STATEMENT BY CULLINAN AND ASSOCIATES:
We are appalled at the brutal assassination of Sikhosiphi “Bazooka” Rhadebe from Mdatya village, the chairperson of the Amadiba Crisis Committee. We have had the privilege of working with Bazooka and of representing the people who live along the Wild Coast in Amadiba Administrative Area 24 in their attempts to stop the proposed N2 Wild Coast Toll Highway for almost a decade. Now a brave and principled man, a real character beloved by his community, is dead because he refused to be bullied or bought, and instead stood up for his culture, his community, for their beautiful land, and for what is right.
Our condolences go out to his family, friends and community who have lost a husband, father, friend, and leader.
For many years Bazooka and the communities which he represented have been successfully resisting the proposed mining of the Wild Coast by an Australian mining company (MRC) and Sanral’s project to construct a toll highway through their lands and very close to the proposed mining sites. They have steadfastly resisted all the inducements offered by the proponents of these projects. When it became apparent that the communities could not be bought off, the violence began to escalate. First armed men attacked community members (including the headwoman) with pangas and guns and now this. The obvious question is “Who benefits from this assassination?”
We salute the incredible courage of the Amadiba coastal communities who have responded to this horrifying act by reiterating that they will not be intimidated into submission and that the mining will not go ahead. We call on everyone who believes in justice and democracy to join us in demanding that the Minister of Police ensures that competent and unbiased investigators be assigned to apprehend the assassins as soon as possible, to uncover who sent them and to bring them to trial. Anything less is unacceptable in our democracy.
In South Africa, click to read: 82 organisations want Wild Coast mining applications suspended after ‘assassination’
Cape Town – Eighty-two civil society organisations on Wednesday condemned the murder of an anti-mining activist on the Wild Coast in the Eastern Cape, and called for all mining applications to be suspended.

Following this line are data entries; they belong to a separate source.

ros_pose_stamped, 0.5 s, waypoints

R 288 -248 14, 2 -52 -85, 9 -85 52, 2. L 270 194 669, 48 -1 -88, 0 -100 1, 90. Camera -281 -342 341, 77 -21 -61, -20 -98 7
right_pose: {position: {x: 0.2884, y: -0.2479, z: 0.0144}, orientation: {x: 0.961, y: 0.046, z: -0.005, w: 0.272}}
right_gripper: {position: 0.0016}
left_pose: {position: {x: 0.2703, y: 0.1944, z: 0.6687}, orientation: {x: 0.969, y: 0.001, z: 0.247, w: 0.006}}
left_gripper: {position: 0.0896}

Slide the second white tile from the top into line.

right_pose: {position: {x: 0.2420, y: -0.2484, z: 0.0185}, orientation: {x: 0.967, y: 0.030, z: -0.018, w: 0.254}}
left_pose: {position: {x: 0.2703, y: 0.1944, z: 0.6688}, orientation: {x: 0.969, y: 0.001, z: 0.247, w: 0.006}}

“We demand that the minister of mineral resources suspends all mining applications until there has been a full and independent investigation of Rhadebe’s murder!” the 82 civil society organisations said in a joint statement.
Amadiba Crisis Committee chairperson Sikhosiphi “Bazooka” Rhadebe was shot multiple times in his upper body, Eastern Cape police spokesperson Lieutenant Khaya Tonjeni told Fin24 on Wednesday.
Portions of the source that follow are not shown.